Julián intentó eliminar a ese enemigo político, y, al no conseguirlo, amenazó, como había hecho otras veces, con dimitir de su cargo municipal. Y el alcalde, Valentín Alonso, accedió. Tragó aquel farol para desgracia de Orbón, convencido de que, ahora sí, iba en serio. La inestabilidad de los tiempos, especialmente en lo referente a la alcaldía, hacían verosímil la propuesta.
Pero no era así. Amenazaba para que le impidieran la marcha. Y el alcalde no lo hizo, con lo que pasó a la lista negra de El Progreso. Y así hasta que llegó su sucesor, en febrero de 1928, José López Ocaña, para el que Orbón reservó todas sus laudas, colgándole las medallas de todos los progresos de Avilés, hasta escribir que era “la población de su importancia mejor alumbrada de España”. Brillante flor para lanzársela a un alcalde en aquellos tiempos. Ya saben que, en “Es Avilés”, se canta como gran logro aquello de “…Y hermosa electricidad” (pronúnciese “eletrecidá”).
Con toda esa luz, y muchos menos taquígrafos, llegó la Segunda República. Para él una mala noticia. Siguió adelante, cómodo dentro de sus hechuras de polemista, sin renunciar a ninguna de las controversias que le salieron al paso durante estos años. Era valiente. Se esté o no de acuerdo con las ideas de Orbón, demostraba otra vez ser un viejo periodista. De esos de oficio. De un oficio muy distinto al que ahora se practica. En estos momentos se valora la imposible “objetividad”, entonces la prensa existía, como desde su nacimiento, para tomar partido. Para defender unos intereses y unas causas que no se ocultaban, se les dejaban claras a los lectores para que optasen por leer ésos u otros papeles. Todos tenían amo.
 A Julián Orbón durante aquellos años no le faltaron ni causas ni controversias. Como cuando, a finales de agosto de 1934, El Progreso de Asturias dio en organizar una “Fiesta Homenaje a la Prensa” en el teatro Palacio Valdés. La intención era rendir público y póstumo testimonio de admiración al fundador de Blanco y Negro y ABC, Torcuato Luca de Tena. Para ello se montó un acto benéfico, pero en el fondo político, donde discursearon, entre otros, Juan Ignacio Luca de Tena, hijo del homenajeado, y Antonio Royo Villanova, perteneciente al muy derechista Partido Agrario. Dos enemigos confesos de la República. Los contrarios a Orbón lo alinearon en la ultraderecha. Y entonces, como ahora, quien ejerce el poder hace listas negras de vetados, señalados, desafectos o perseguibles.

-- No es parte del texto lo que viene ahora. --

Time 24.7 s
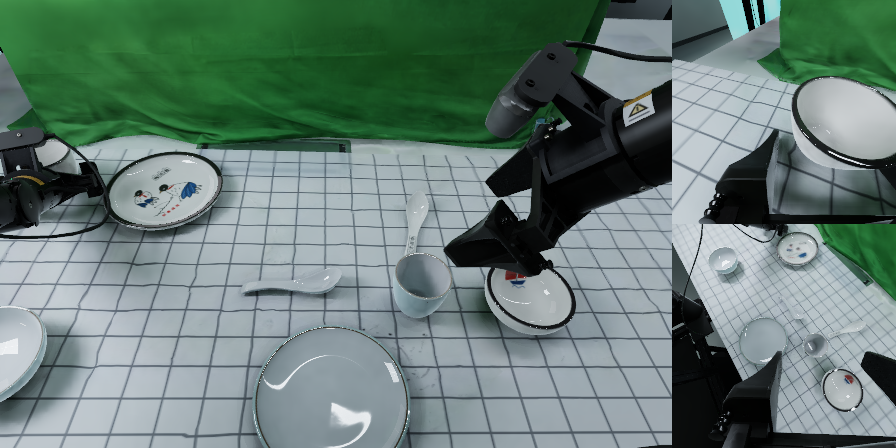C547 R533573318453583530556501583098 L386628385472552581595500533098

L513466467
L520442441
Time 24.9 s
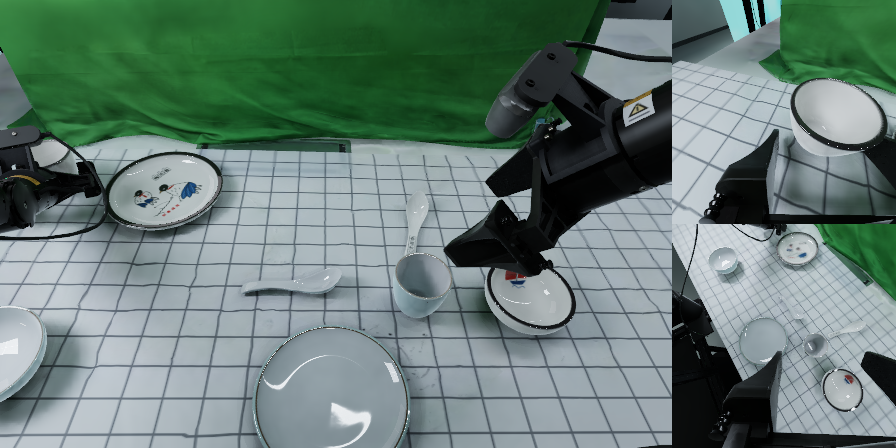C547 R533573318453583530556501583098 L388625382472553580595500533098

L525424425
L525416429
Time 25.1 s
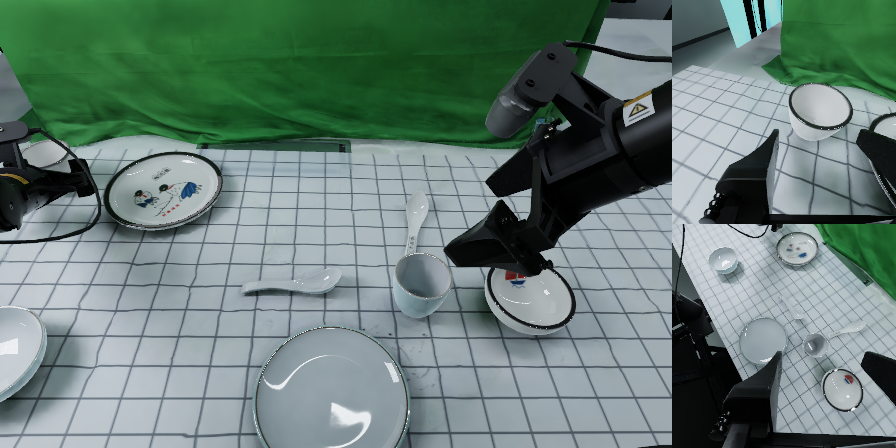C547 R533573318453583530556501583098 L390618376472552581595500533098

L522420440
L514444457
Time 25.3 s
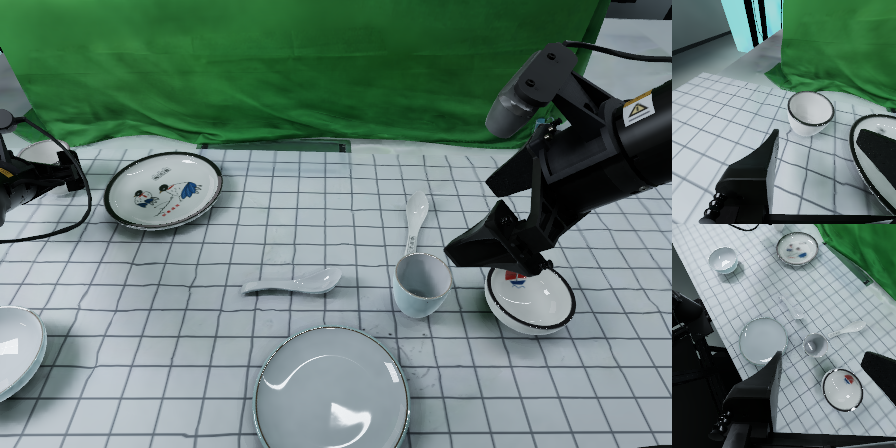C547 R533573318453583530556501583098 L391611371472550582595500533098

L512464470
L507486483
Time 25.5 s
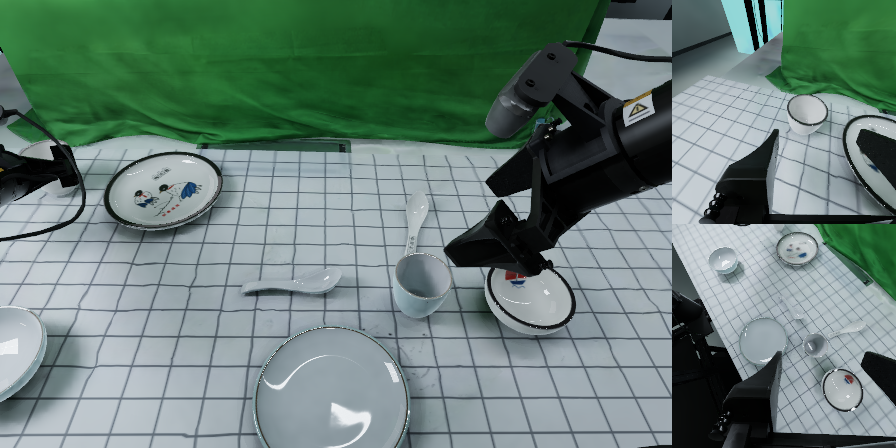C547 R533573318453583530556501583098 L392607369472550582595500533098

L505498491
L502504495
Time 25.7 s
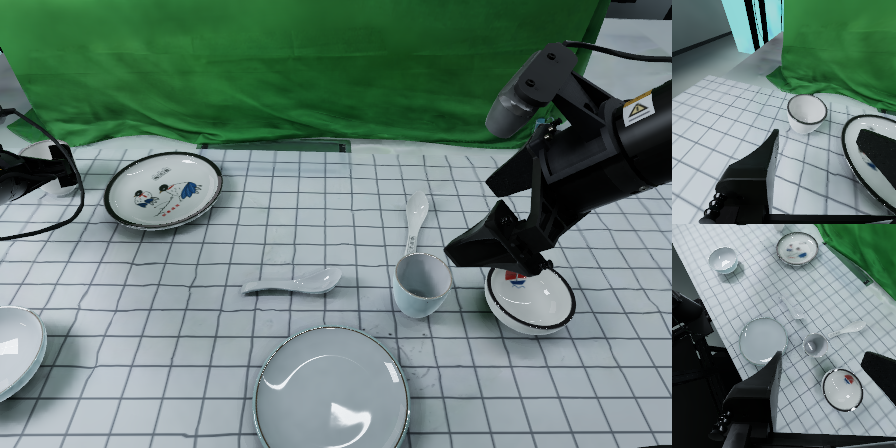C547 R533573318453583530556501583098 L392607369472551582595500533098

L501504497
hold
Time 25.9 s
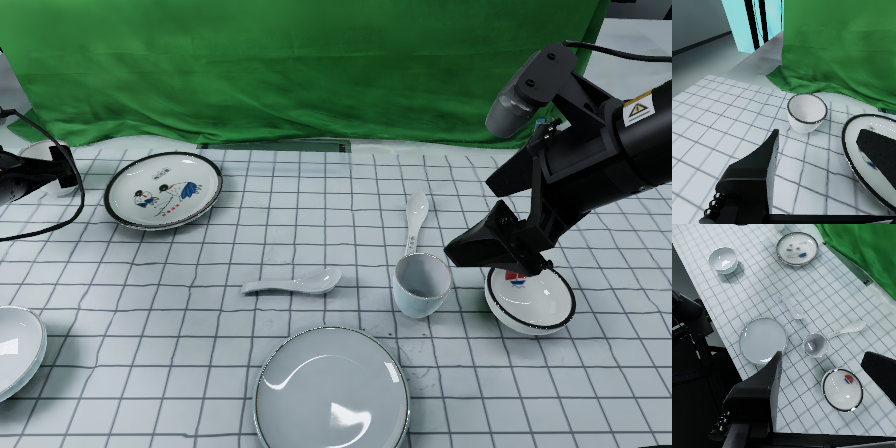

La diferencia es que, ahora, se busca la muerte civil del acosado y, entonces, la otra.
Al estallar la revolución de octubre de 1934 El Progreso y su director estaban a la cabeza de la lista de objetivos. Las reacciones contra el periódico venían escalando en la misma proporción que sus campañas contra la “propaganda soviética”, el “ambiente de criminal tolerancia” o “el marxismo perturbador”. Los escritos fueron respondidos con amenazas cuando la huelga de 1930, apedreos en abril de 1932 y, al fin, bombas en octubre del 34.
La primera estalló en los talleres del semanario a las diez de la noche del viernes cinco de octubre. El periódico estaba situado en los bajos de las casas de su hermano Benjamín Orbón, entre la calle Rui Pérez y La Cámara, en la Plaza Nueva (la de abastos). Entonces se pudo sofocar un conato de incendio inundando los talleres de la planta baja, a la vez que, desde las ventanas del entresuelo, el sobrino de Julián, Carlos, respondía con varios disparos de pistola hacia el interior de la Plaza. Ese mismo domingo, otra vez a las diez de la noche, dos explosiones certificaban el inicio del incendio que devoraría a El Progreso de Asturias, las casas de los Orbón y adyacentes. Julián fue perseguido, acosado hasta que no le quedó sitio para huir o para ocultarse dentro de su propio pueblo. Disfrazado y desesperado, logró salvar la vida, en el último momento, saltando cercas y corriendo calles. Huyendo y refugiándose en casa de un amigo hasta la llegada de las tropas del general López Ochoa.
No le quedó casi nada en Avilés. Sólo el rencor hacia los que habían destruido su casa y todas las pertenencias de la familia. Los chorros de agua que sofocaron el incendio se tiñeron con el negro de la tinta de las colecciones de El Progreso, perdidas sin remedio. Con ellas llegó también un chorro de rencor hacia la villa entera, de la que se marchó acusándola de “cobardía colectiva”. Se refugió en Gijón, donde encontró residencia y amparo profesional en la prensa.
Se había tirado sin pagar de la barca de Caronte. Pero el barquero siempre exige su moneda y, si no pagas, se lo dice al cartero, que siempre llama dos veces. Así que volvió a llamar en casa de Julián Orbón en el mismo inicio de la guerra civil. Los periodistas eran entonces propietarios de máquinas de la guerra de propaganda que se libraba con más saña aún que la otra. Acabaron siendo víctimas de los primeros días, del descontrol, de la memoria y también de la llamada “justicia popular”.
Julián Orbón fue detenido en Gijón y trasladado luego a la vieja cárcel de Avilés. Era la madrugada del 28 de julio de 1936. Allí estaba, este hermano y tío de músicos, habitante del mundo de la controversia y la política. Subido a esos caballos atravesó la frontera entre los siglos XIX y XX, en una vida profesional que había comenzado al son de Guantanamera, en la Cuba de finales del 800 cuando, veinteañero y huérfano, decidió emigrar. Una historia densa, como los tiempos que le había tocado vivir. Historia que era de uno y era de todos.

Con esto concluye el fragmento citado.